Denmark announced Wednesday that it will compensate thousands of Indigenous women and girls from Greenland who were subjected to coercive or non-consensual contraception by Danish health authorities for decades, calling the practice a “dark chapter” in the two nations’ shared history.
Beginning in April 2025, affected women can apply for individual payments of 300,000 Danish kroner — roughly $46,000. The Danish health ministry estimates that as many as 4,500 women may qualify for the program, which will remain open through June 2028.

The decision comes after an independent investigation revealed that from the 1960s through 1991, medical professionals fitted Greenlandic Inuit girls and women with intrauterine devices or administered hormonal injections without proper consent or, in some cases, without their knowledge at all. Many victims were teenagers. Some were as young as 12.

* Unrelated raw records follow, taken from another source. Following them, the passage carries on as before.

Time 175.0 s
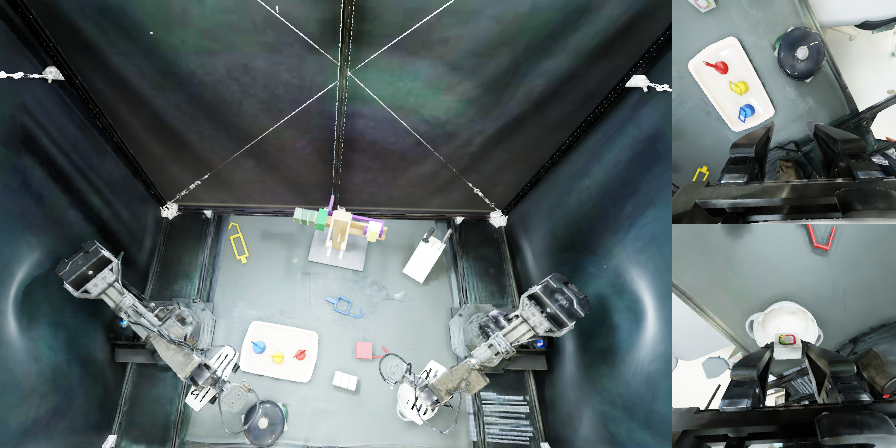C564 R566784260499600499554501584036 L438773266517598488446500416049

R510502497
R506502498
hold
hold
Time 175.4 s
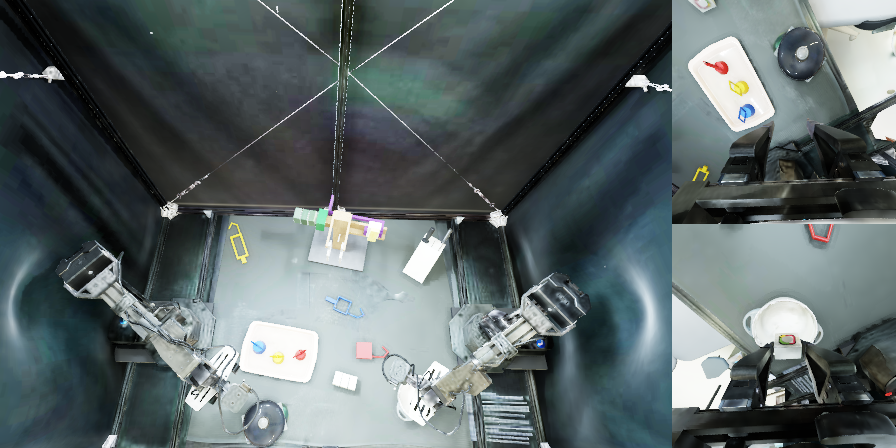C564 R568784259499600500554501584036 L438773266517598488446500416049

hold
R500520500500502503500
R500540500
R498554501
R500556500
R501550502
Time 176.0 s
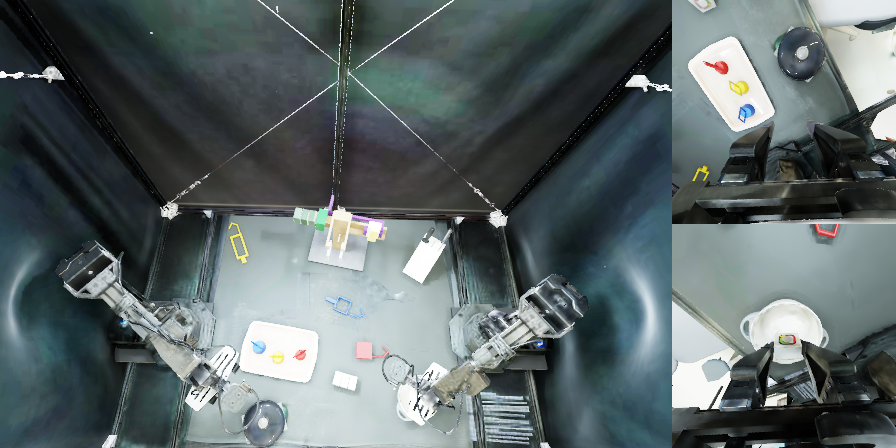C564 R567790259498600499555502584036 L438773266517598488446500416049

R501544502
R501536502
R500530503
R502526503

“This case is a dark chapter in our shared history,” Health Minister Sophie Lohde said in a statement. “It has had major consequences for the Greenlandic women who have experienced both physical and psychological harm.”
Though no financial sum can undo the damage, Lohde said the compensation represents an acknowledgment, a formal apology, and a step toward accountability.
The September investigation documented more than 350 women who directly reported being subjected to forced contraception by Danish health authorities — but researchers believe the true number exceeds 4,000, reflecting decades of systemic reproductive violations. Many victims described years of pain, shame, infertility, or confusion over medical procedures never explained to them.

Greenland, a semiautonomous territory of Denmark, has long pushed for recognition of the abuses. Advocates say the compensation program is overdue but meaningful, offering public validation to women who were silenced for generations.
The announcement marks one of Denmark’s most significant attempts in recent years to reckon with its colonial legacy in the Arctic. For the women who lived through the trauma, it represents something else as well: a long-awaited acknowledgment that what happened to them was real, unjust, and finally—after decades—being addressed.